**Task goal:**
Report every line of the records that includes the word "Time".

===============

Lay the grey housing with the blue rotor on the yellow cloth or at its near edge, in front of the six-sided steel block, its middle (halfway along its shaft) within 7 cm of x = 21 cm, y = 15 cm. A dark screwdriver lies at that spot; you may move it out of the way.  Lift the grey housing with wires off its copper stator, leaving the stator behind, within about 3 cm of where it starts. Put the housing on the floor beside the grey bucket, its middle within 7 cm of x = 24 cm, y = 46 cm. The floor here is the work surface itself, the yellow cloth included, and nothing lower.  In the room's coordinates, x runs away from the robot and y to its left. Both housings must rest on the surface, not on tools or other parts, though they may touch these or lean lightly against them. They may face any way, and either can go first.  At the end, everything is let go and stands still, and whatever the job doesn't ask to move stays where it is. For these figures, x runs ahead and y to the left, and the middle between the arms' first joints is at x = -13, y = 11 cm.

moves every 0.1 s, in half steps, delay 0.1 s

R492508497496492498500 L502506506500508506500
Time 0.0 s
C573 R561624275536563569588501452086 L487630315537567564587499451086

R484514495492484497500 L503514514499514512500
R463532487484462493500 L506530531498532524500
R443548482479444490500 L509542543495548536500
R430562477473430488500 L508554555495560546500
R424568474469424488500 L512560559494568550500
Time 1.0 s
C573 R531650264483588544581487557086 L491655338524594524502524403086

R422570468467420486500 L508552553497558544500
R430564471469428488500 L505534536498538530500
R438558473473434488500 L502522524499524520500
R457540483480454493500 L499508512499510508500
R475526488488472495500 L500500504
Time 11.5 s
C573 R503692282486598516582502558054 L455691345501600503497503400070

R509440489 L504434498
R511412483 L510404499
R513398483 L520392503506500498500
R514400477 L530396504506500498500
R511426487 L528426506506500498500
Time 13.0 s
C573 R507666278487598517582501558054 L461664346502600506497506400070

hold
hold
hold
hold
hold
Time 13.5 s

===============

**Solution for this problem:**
Time 0.0 s
Time 1.0 s
Time 11.5 s
Time 13.0 s
Time 13.5 s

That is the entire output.